Effective September 30, 2021, the Swedish Geological Survey (SGU) has declared the land portions of the Avan-Central-Skirasen (CAS) orogenic gold system and the Norra VMS deposit to be a land and water area of national interest. It covers a size of 685 hectares and will impose higher requirements on the public and relevant planning authorities when awarding projects in the future. As the resources and substances have now been classified as "nationally valuable". **Barsele itself rated this development as very positive, because it makes it much simpler because it basically overrides any opposition to a mining permit.
As mentioned, the Barsele project is 55% owned by Agnico Eagle and 45% by Barsele. Agnico Eagle is the operator and can acquire another 15% in the Barsele project by completing a pre-feasibility study.
Back in May, there were signs of a huge opportunity for minority owner Barsele Minerals. At that time, the two JV partners agreed on a Letter of Intent (LOI), under which Barsele Minerals could acquire the Agnico shares in full. The exclusive agreement was extended several times. Then, in early November, it was reported that the LOI had been canceled due to "current market conditions." Gary Cope, President and CEO of Barsele, commented, "While both companies are disappointed that a transaction was not possible at this time, Barsele looks forward to continuing the joint venture with Agnico Eagle with respect to the Barsele Project. Barsele remains convinced of the potential of the Barsele project and will continue to work with Agnico Eagle."
The intended transaction was for USD 45 million. Agnico would have held approximately 15% of the shares of Barsele Minerals upon completion of the corporate action. In addition, a 2% NSR (net smelter return, i.e. a defined percentage of gross profit from a resource mine, less transportation costs, insurance and processing costs) was agreed for the major - plus bonus payments for every 1 million ounce growth in the resource. However, Barsele can reduce the NSR levy to 1% at any time for a payment of USD 15 million.
Although the Company has not commented on the explicit reasons why the LOI was terminated, it can be surmised that due to ongoing travel difficulties between North America and Sweden, due diligence on the project and on-site meetings with banks and financiers simply proved too time-consuming. The deal could still go through next year. Shareholders also do not seem to find the news from early November too dramatic, as the share price hardly reacted to it.
For them, the potential share increase by the Canadians would be a game-changer. According to the 2019 NI 43-101 compliant resource estimate, the property currently has about 2.41 million ounces of gold. Management believes a resource estimate of 3.5 million ounces of gold is realistic as a next stage target. This is expected to come from further drilling programs of 30,000m. A time horizon of 18 months is envisaged. A resource of 3.5 million ounces of gold fully owned by the Company would certainly justify an enterprise value of over USD 500 million. Currently, the Canadians have a market capitalization of about CAD 71 million, or the equivalent of USD 56 million.
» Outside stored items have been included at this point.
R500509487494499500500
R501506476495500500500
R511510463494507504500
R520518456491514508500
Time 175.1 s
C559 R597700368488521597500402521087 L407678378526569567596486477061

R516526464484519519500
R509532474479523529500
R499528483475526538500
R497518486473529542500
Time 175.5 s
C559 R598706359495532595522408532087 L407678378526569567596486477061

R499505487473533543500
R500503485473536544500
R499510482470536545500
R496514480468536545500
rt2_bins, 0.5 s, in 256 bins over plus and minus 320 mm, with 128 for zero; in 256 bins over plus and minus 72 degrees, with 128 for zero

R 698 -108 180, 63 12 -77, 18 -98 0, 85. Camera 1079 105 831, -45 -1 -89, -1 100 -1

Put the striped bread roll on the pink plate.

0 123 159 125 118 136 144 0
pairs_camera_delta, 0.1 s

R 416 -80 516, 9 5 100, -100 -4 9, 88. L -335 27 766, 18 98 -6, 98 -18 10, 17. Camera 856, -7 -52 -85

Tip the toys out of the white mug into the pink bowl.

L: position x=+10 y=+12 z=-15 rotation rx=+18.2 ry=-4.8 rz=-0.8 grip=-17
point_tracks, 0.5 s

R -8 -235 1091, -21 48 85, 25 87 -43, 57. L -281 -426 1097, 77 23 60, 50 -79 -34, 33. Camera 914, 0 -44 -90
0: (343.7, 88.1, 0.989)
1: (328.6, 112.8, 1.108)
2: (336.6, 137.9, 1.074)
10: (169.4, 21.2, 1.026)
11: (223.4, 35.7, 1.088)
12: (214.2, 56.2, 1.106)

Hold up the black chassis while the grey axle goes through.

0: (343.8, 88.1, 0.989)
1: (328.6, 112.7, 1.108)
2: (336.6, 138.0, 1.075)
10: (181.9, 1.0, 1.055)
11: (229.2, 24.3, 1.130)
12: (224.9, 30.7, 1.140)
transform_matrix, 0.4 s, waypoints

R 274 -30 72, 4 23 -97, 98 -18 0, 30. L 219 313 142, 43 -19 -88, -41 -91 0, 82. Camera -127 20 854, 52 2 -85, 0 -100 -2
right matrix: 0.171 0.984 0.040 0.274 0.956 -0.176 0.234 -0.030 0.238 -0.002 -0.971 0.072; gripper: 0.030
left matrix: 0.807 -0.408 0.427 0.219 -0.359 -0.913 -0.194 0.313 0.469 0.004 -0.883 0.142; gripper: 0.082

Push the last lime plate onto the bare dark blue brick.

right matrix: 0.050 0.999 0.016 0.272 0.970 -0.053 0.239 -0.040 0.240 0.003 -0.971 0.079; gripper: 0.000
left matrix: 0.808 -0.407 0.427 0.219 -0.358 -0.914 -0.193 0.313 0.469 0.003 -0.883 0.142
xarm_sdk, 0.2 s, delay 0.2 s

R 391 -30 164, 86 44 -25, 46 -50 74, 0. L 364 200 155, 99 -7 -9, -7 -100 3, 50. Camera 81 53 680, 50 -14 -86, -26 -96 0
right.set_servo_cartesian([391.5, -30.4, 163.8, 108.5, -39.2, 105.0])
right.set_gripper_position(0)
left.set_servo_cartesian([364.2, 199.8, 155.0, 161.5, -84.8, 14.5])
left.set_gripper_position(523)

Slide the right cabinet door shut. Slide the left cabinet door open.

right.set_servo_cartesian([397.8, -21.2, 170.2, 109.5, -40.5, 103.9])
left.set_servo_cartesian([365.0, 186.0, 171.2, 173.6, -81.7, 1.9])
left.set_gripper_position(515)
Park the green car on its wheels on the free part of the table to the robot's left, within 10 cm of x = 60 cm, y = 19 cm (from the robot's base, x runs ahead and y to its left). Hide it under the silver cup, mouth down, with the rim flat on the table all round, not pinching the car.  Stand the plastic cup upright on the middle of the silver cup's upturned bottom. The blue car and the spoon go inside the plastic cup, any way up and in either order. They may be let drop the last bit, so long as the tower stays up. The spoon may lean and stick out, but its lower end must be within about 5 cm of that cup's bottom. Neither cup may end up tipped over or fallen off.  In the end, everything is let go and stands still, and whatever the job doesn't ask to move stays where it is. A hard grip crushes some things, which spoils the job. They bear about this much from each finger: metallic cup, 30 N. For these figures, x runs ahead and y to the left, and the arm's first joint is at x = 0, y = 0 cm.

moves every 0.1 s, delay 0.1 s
- Large project with high quality
- First class jurisdiction
- Experienced management with good track record
- Resource estimate of 2.41 million ounces of gold with potential for significant expansion
- Acquisition of 55% project interest from JV partner Agnico Eagle
- Significant undervaluation of the company
- Takeover candidate
Project value and analyst opinion
Back in 2016, the Royal Bank of Canada (RBC) conducted a valuation of the Barsele Gold Project for Agnico Eagle. At a gold price of below USD 1,350 at that time, the experts calculated a project value of USD 375 million. At that time, no resource estimate was available. The analysts calculated the value of the asset based on an estimated 2.5 million ounces of gold, for which they set a price tag of USD 150 per ounce of gold in the ground. Therefore, the value of the 45% stake is calculated to be USD 168.75 million, or about CAD 213 million today. Taking the fully diluted number of shares of 139.1 million of the Canadians as a basis, this results in a fair value per share of CAD 1.21. Currently, the share price is only around CAD 0.51. The share could thus more than double in value.3
according to analysts at RBC, this is the fair value of the Barsele project.
Important parameters have changed in favor of Barsele since 2016. The gold price is currently quoted around USD 500, which is about 40% higher than at the time of calculation. Potential production costs have also increased, of course, which should push the additional margin of USD 500, perhaps to USD 350 to 400. The bottom line is that the project value calculated by RBC should represent the absolute lower limit of a valuation even today. In addition, quite a few drill meters have been drilled since 2016, which delivered good, partly very impressive results. The 2019 published resource estimate of 2.41 million ounces of gold confirmed the assumptions of the RBC analysts.
The experts of the National Bank of Canada currently formulate a price target of CAD 0.75 for the share certificates, after all an upside of 50%. Nevertheless, in our opinion, the verdict is far too moderate, as the above values determined by RBC show.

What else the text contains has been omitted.